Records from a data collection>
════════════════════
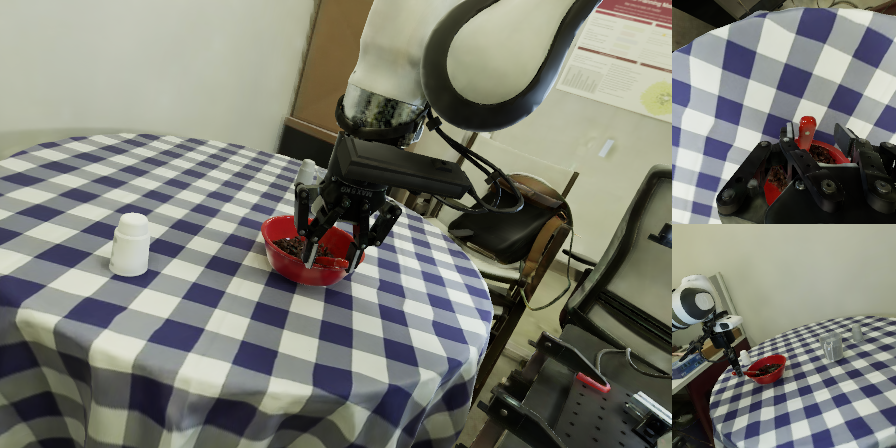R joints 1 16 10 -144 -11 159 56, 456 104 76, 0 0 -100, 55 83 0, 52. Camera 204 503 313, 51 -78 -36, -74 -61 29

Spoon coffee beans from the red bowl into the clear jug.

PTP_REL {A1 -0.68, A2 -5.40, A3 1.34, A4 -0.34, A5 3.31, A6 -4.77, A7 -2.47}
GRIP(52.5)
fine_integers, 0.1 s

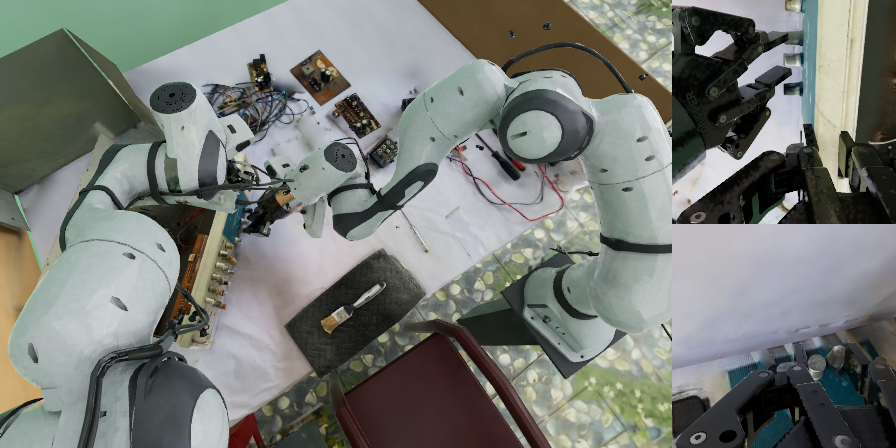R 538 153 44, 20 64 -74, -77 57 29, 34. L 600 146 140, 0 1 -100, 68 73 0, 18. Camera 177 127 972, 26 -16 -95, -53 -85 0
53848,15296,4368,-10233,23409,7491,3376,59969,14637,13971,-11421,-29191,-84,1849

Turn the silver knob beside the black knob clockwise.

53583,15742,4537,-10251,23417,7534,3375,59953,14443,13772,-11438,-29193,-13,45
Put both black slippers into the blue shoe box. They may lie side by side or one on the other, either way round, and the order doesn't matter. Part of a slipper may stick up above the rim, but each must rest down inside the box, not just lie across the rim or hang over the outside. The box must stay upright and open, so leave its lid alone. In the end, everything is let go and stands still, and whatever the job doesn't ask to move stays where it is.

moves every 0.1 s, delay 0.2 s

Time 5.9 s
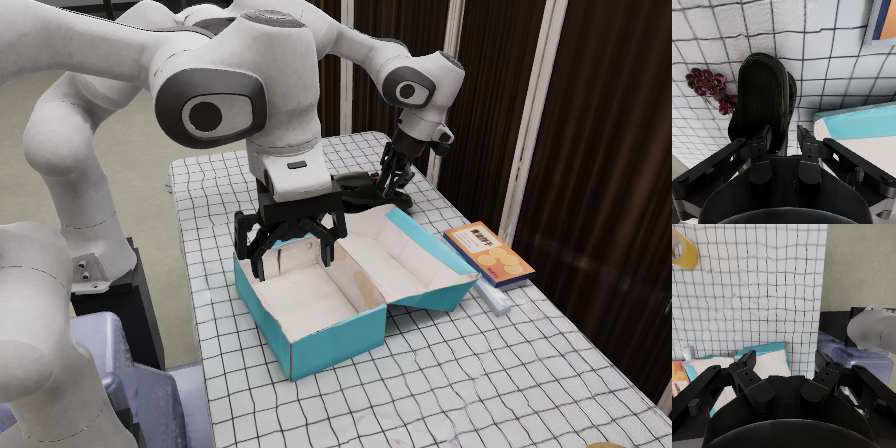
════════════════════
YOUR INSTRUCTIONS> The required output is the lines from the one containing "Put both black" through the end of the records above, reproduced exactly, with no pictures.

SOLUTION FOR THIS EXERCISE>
Put both black slippers into the blue shoe box. They may lie side by side or one on the other, either way round, and the order doesn't matter. Part of a slipper may stick up above the rim, but each must rest down inside the box, not just lie across the rim or hang over the outside. The box must stay upright and open, so leave its lid alone. In the end, everything is let go and stands still, and whatever the job doesn't ask to move stays where it is.

moves every 0.1 s, delay 0.2 s

Time 5.9 s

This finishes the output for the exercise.